The Great Amateur Publisher
[In the following essay, Flanner examines Beach's contributions as a publisher as well as her own acquaintance with Beach as she worked to publish Ulysses.]
In the evolution of literature the book publisher has undeniably been the second main essential. Yet individually he has rarely been famed as this necessary major element connected with the appearance of a new great book or even much thanked by its readers. He has been literature's common carrier, like a donkey, with the authors and occasionally their weight of genius loaded on his back. As the original publisher of Ulysses, the late Miss Sylvia Beach escaped one or two of these constrictive categories. She became famous for having published only this one enormous magna opus of James Joyce, so difficult to read and fathom that readers and many critics had at first to take their time about it to appreciate it. At the beginning she was mostly thanked merely by the very commotion it increasingly provoked in the whole western literary world of the opening Nineteen Twenties. Then as the years proceeded, for her service to literature she was thanked in person by literally the thousands of tourists and readers and writers from both sides of the Atlantic who came to her little Shakespeare bookshop in the rue de l'Odéon, which had become an incalculably large radiating center of literary influence and illumination over which she modestly presided, as small in her person as in her premises,—adolescent in her size, with a schoolgirl cut of bobbed hair and white low collars, and economical steelrimmed glasses. Where she did not escape the publisher's fate was as the beast of burden struggling beneath the crushing load of a singular author's genius and egotisms, heavy as stones or marble in the case of the Dubliner Joyce. There is no record of any other great writer of English prose in our time inhabited by so monumental a personality as he possessed or with a character so deeply inscribed and carved by his own ego. He was like a thin dapper granite column set up in his own honor.
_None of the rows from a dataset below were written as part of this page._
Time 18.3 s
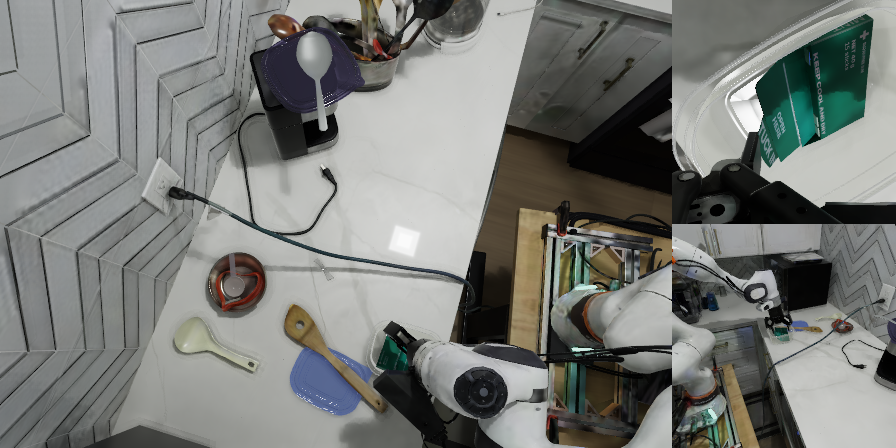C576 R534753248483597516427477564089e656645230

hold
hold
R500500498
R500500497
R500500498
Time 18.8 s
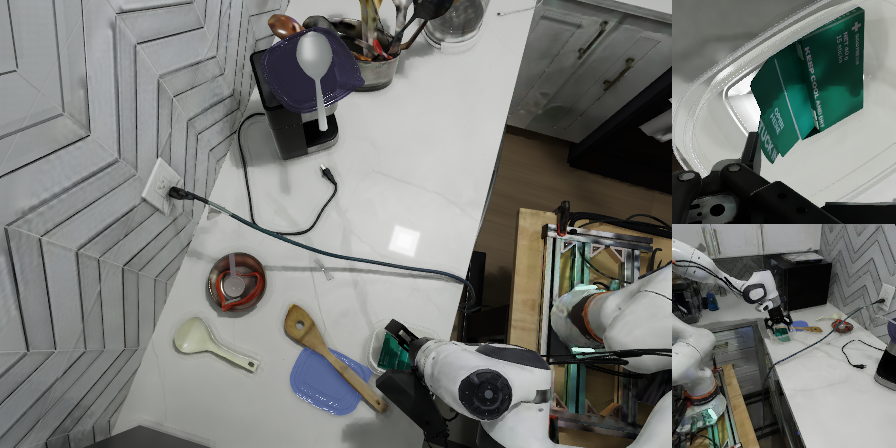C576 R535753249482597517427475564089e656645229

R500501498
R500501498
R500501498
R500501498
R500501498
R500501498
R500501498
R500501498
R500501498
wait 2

A part of her fame came from her being an amateur woman publisher with the courage to publish so daring a modern masculine classic as Ulysses. All of Joyce's gratitude, largely unexpressed, should have been addressed to her as a woman. For the patience she gave to him was female, was even quasi maternal in relation to his book. In one of those British obituaries so often remarkable for their mixture of justice, candor and dry humor, Mr. Darsie Gillie, the Paris correspondent of the Guardian wrote after her death last year to signal her as “a woman who has left a mark on literature that has very few parallels. That Ulysses became the sort of book it is is largely due to her, for it was she in this, her one publishing venture, who decided to allow Joyce an indefinite right to correct his proofs. It was in the exercise of this right that the peculiarities of Joyce's prose reached their novel flowering. Sylvia Beach was brave to risk the publication of this strange book so soon after opening her bookshop, Shakespeare and Company, and with her slender means, but she was still braver to give Joyce this incomparable freedom for expanding and entangling his sentences.”
She was a sufferer from migraine headaches and her eyesight was not strong. The seemingly endless entanglements of his inter-written or rewritten or newly written sentences on his Ulysses page proofs sent from the Dijon printer were a tiring trial even to that loyal volunteer company of her friends and his admirers—a handful of Americans, English and bilingual literary French—who struggled to decipher his cryptic handwriting as his own sight worsened and was not redeemed by surgery. For Sylvia the never-ceasing proof-reading was a nightmare. But the strain of responsibility for the welter of his scrawled additional phrases had to be hers alone, as the swelling book of genius progressed into gigantism. The two years of labor and of collaboration, of financial worries and of eye troubles shared by the author and publisher until the book was finally printed, were probably sustained by the ideal formality of their relations. In his notes to her he invariably wrote to her as Miss Beach and in conversation she always addressed him as Mr. Joyce. Even the irrepressive Ernest Hemingway did not call him by his first name; apparently the outstanding Left Bank exception to this respectful practice was the gifted and intrepid Djuna Barnes, who feared no man. She called Mr. Joyce Jim.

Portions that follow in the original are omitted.